Walk into any furniture store in India and you will find two very different ideas of what a wooden bed should look like. On one side: the traditional wooden bed — heavy, ornate, high off the ground, carved headboard, dark polish. On the other: the modern wooden bed — low, clean, quiet, built around the wood itself rather than decoration applied on top of it.
Both are made from wood. Both can last a lifetime. But they come from entirely different design philosophies — and they create entirely different feelings in a room.
If you are trying to decide which to choose when you buy a wooden bed online, this comparison will help you think it through clearly.
What Is a Traditional Wooden Bed?
The traditional Indian wooden bed — often made from sheesham or teak — is built around presence. High headboards, sometimes carved. Dark finishes, often lacquered. A platform height of 20 inches or more. Decorative detailing on the legs and frame.
It is furniture that announces itself. In a large, traditionally furnished room, it works beautifully. It carries a sense of permanence and formality that suits certain homes and certain aesthetics.
But in a modern Indian apartment — where rooms are smaller, ceilings are lower and the design language is moving toward calm and simplicity — a heavy, high traditional bed can make the room feel crowded and closed in.
What Is a Japandi Bed?
A Japandi bed comes from the design philosophy that blends Japanese minimalism with Scandinavian warmth. The result is furniture that is quiet, grounded and built around the honest beauty of natural materials.
A Japandi wooden bed frame typically sits low to the ground — between 12 and 18 inches. The lines are clean and undecorated. The wood is left to speak for itself: its grain, its warmth, its natural variation. There is no carving, no dark lacquer, no hardware on display. Just the material and the form.
In a room, a Japandi bed does something a traditional bed rarely does: it makes the space feel larger. The low profile draws the eye outward. The light wood tone reflects rather than absorbs. The absence of visual clutter lets the room breathe.
The Key Differences at a Glance
Height and Proportion
Traditional: High platform, often 20"+ from floor to top of mattress. Visually dominant, suits large rooms.
Japandi: Low profile, typically 14–18" total height. Visually recessive, suits rooms of all sizes — especially compact ones.
Wood and Finish
Traditional: Often sheesham or teak with a dark polish or lacquer finish. Rich and formal.
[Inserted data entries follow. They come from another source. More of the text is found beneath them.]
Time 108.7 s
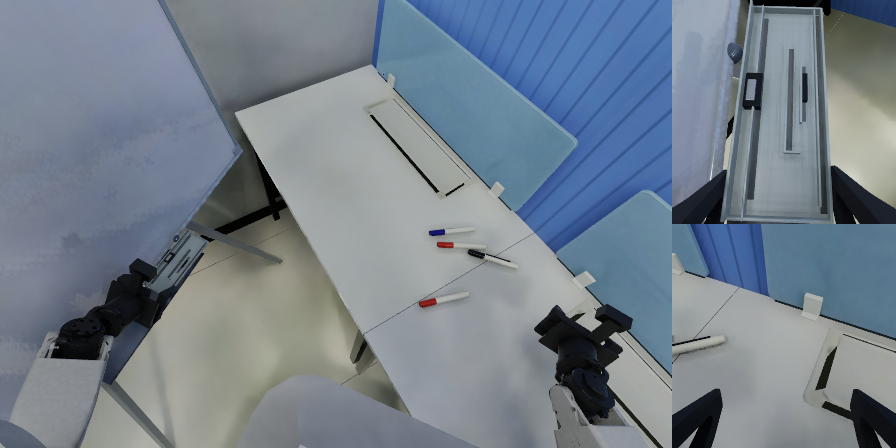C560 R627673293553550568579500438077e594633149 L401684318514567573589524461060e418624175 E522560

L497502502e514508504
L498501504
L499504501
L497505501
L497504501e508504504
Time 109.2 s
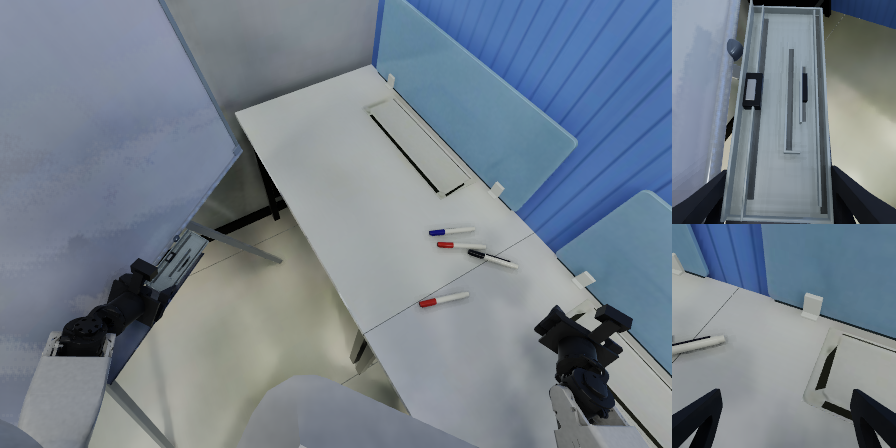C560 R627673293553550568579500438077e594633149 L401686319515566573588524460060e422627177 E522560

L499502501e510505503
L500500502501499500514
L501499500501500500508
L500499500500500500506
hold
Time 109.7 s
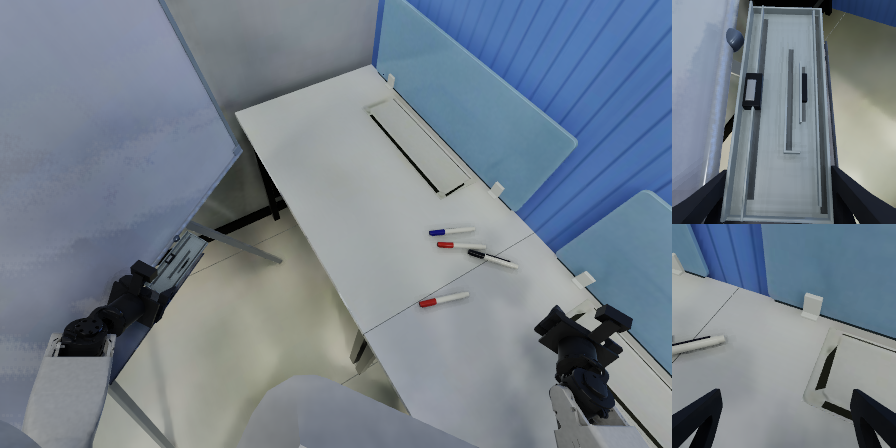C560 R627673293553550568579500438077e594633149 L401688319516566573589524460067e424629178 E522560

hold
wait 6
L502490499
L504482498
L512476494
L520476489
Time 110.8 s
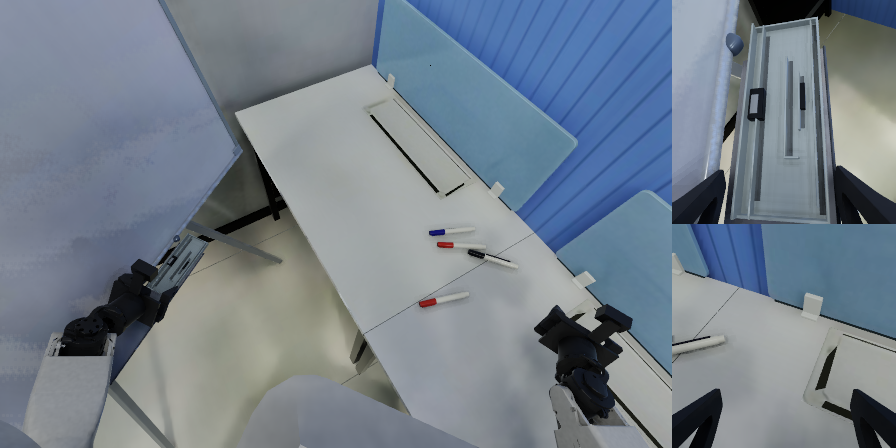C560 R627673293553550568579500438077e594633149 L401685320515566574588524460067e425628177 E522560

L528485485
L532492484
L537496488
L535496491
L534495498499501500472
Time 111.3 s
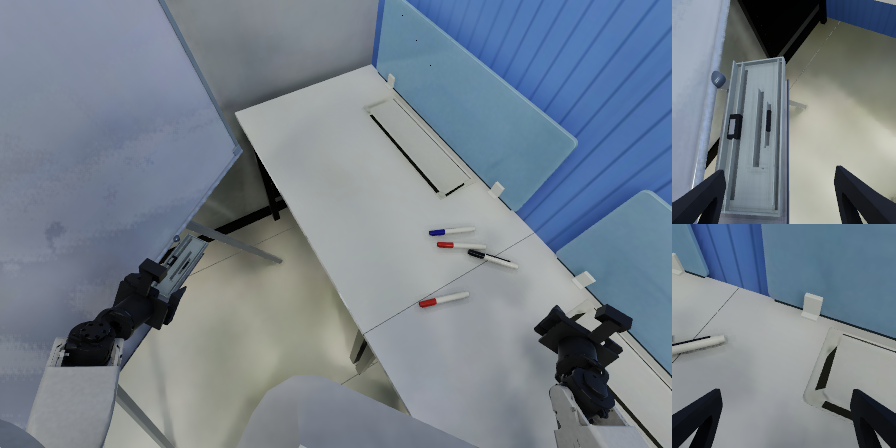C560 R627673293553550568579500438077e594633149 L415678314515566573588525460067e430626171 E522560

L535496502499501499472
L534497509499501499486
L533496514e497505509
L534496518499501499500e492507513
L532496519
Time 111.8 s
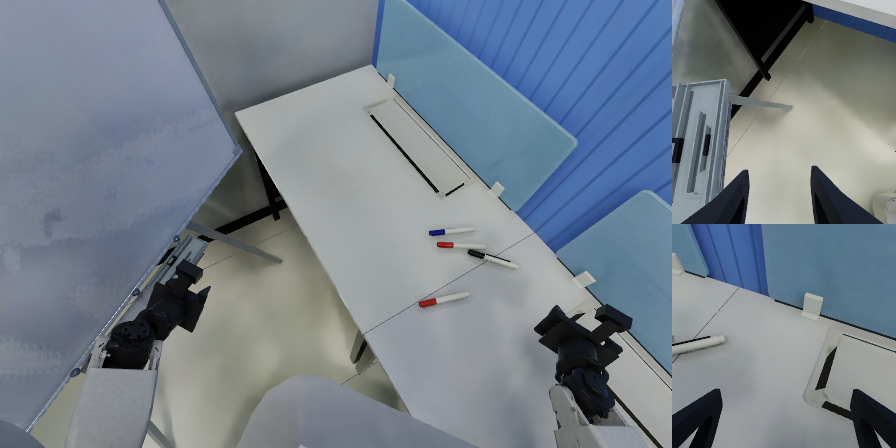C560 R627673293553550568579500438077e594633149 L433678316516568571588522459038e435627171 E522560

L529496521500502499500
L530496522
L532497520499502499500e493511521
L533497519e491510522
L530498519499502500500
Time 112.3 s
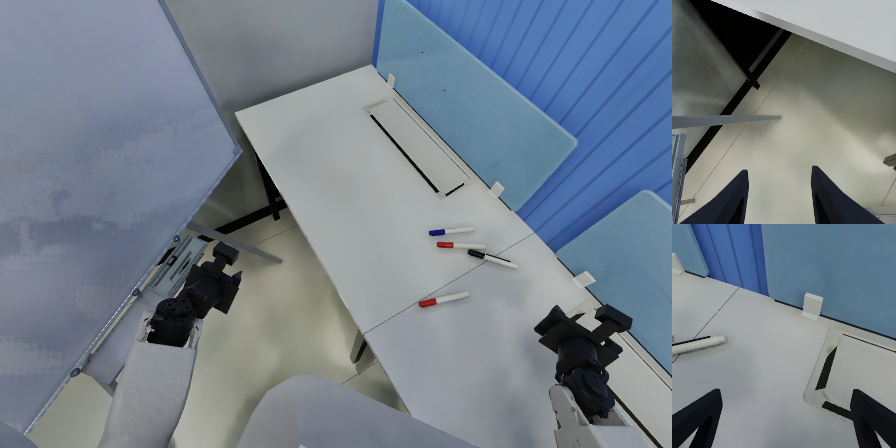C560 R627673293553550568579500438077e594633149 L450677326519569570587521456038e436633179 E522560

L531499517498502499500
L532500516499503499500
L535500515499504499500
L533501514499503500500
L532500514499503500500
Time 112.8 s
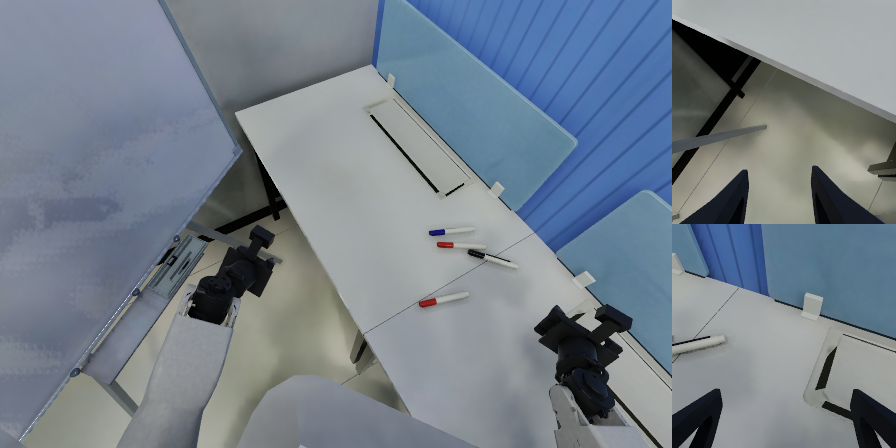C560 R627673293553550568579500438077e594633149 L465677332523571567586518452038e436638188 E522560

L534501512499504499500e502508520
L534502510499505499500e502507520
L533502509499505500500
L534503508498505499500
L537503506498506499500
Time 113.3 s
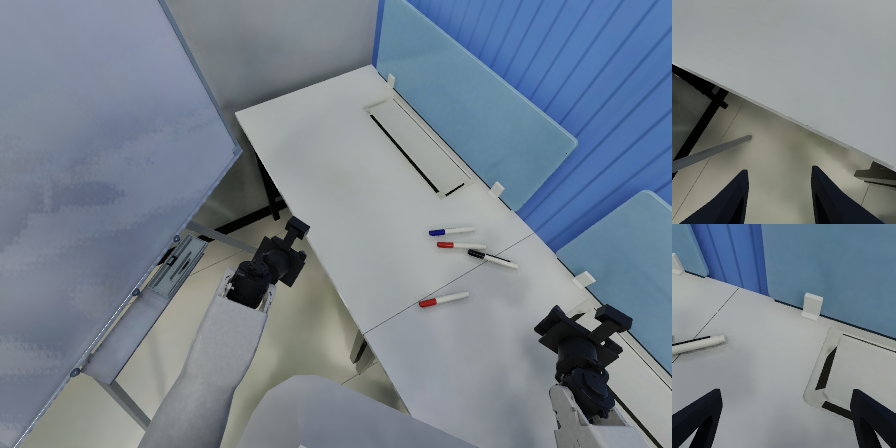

Japandi: Often pinewood, oak or ash with a natural or light matte finish. Warm and understated.
Joinery and Construction
Traditional: Typically bolt-and-screw assembly with decorative hardware visible on the frame.
Japandi: Minimal or screwless joinery — the construction is part of the design, not hidden behind decoration.
Design Language
Traditional: Ornate, carved, detailed. The bed is the centrepiece of the room.
Modern wooden bed (Japandi): Clean, undecorated, intentional. The bed anchors the room without dominating it.
Longevity of Style
Traditional: Timeless within its own aesthetic — but difficult to pair with contemporary interiors.
Japandi: Genuinely timeless — works with minimalist, Scandinavian, wabi-sabi, contemporary and even transitional interiors.
Which One Is Right for Your Bedroom?
Choose a traditional wooden bed if your home has large rooms, high ceilings and a classically furnished aesthetic — and if you want furniture that makes a bold, formal statement.
Choose a Japandi bed if you want a bedroom that feels calm, open and considered. If your room is compact. If you are drawn to natural materials and clean lines. If you want a modern wooden bed that will still feel relevant in ten years — and will work with almost any interior direction you take in the future.
For most contemporary Indian homes, the Japandi approach is simply the smarter long-term investment.
The Poka Bed: A Modern Wooden Bed Built for the Long Term
The Poka Bed by A Good Life is our answer to the question of what a Japandi bed should feel like in an Indian home.
Named after poka poka (ポカポカ) — the Japanese word for gentle, enveloping warmth — it is handcrafted from solid Canadian pinewood with a screwless joinery system and a low, grounded silhouette that makes any bedroom feel more open and more settled.
What Makes It Different
- Solid Canadian pinewood — no MDF, no veneers, no shortcuts
- Screwless joinery — interlocking panels, no visible hardware, no wobble over time
- 15.5" height — low and grounded, opens up the room visually
- Natural matte finish — the grain is the design
- Hand-made — slight natural variation in texture and tone is expected and intentional
Sizes and Pricing
- King: 78" (L) × 81" (W) × 15.5" (H) — fits a 75" × 72" mattress — ₹98,490
- Queen: 78" (L) × 72" (W) × 15.5" (H) — fits a 72" × 66" mattress — ₹98,490
- Custom sizes available — write to hello@agoodlife.in
Ships flat-packed across India within 2 weeks.
A Final Thought
The best wooden bed frame is not the most expensive one or the most decorated one. It is the one that makes your bedroom feel the way you want to feel when you walk into it.
If that feeling is calm, warm and quietly considered — a modern wooden bed in the Japandi tradition is where to start.